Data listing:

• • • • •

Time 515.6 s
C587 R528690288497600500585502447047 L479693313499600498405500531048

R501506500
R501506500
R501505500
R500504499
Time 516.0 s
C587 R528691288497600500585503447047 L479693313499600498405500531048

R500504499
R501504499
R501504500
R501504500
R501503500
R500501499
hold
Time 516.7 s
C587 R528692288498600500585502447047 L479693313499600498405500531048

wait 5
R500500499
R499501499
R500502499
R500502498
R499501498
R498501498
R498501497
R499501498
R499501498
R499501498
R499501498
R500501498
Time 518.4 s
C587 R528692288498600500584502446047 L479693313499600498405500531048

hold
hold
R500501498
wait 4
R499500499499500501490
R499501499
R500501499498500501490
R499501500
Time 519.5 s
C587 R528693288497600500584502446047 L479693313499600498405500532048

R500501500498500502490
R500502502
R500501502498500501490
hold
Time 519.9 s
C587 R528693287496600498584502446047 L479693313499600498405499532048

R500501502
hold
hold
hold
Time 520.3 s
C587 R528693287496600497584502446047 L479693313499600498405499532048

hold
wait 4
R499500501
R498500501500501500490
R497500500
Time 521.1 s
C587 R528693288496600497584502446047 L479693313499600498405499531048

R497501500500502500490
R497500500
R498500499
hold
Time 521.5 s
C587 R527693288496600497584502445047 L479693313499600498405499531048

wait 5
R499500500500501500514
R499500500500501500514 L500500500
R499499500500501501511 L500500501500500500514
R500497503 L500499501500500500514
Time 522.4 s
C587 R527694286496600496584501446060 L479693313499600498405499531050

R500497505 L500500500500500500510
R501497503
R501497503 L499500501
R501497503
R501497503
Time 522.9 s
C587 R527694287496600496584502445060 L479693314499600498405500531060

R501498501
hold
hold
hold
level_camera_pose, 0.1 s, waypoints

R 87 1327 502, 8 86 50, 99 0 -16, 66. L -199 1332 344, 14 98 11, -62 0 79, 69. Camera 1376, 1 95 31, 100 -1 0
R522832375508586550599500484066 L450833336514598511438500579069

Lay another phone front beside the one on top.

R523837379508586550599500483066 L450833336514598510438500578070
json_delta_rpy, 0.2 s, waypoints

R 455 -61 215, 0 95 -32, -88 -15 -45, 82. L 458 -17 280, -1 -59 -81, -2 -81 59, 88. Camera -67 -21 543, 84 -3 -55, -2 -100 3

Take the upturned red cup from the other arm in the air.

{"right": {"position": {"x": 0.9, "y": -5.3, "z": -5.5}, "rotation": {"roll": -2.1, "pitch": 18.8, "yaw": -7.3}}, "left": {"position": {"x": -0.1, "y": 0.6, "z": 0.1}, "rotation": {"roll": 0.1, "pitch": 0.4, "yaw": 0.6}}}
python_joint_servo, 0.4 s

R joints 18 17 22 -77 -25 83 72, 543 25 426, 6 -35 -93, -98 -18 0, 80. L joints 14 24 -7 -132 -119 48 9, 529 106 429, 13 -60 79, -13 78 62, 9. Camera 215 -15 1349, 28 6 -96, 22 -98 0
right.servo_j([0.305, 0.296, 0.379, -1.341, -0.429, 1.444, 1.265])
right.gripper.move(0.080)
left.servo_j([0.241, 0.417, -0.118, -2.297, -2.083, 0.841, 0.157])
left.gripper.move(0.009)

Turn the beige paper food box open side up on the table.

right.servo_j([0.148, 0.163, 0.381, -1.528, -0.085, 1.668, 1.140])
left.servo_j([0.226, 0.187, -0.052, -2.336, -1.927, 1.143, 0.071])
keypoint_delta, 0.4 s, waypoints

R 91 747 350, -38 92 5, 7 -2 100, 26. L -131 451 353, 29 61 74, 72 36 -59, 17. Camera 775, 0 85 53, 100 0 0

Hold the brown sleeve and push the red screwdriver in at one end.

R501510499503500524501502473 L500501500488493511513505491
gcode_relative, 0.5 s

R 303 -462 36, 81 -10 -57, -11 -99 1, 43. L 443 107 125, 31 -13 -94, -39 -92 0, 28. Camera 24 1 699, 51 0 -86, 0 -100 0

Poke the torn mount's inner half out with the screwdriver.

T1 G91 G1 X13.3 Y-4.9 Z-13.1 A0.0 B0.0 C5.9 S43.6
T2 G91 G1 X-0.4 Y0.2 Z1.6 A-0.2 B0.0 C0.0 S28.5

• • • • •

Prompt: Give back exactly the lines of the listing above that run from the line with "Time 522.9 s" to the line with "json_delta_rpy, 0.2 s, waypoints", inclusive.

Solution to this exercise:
Time 522.9 s
C587 R527694287496600496584502445060 L479693314499600498405500531060

R501498501
hold
hold
hold
level_camera_pose, 0.1 s, waypoints

R 87 1327 502, 8 86 50, 99 0 -16, 66. L -199 1332 344, 14 98 11, -62 0 79, 69. Camera 1376, 1 95 31, 100 -1 0
R522832375508586550599500484066 L450833336514598511438500579069

Lay another phone front beside the one on top.

R523837379508586550599500483066 L450833336514598510438500578070
json_delta_rpy, 0.2 s, waypoints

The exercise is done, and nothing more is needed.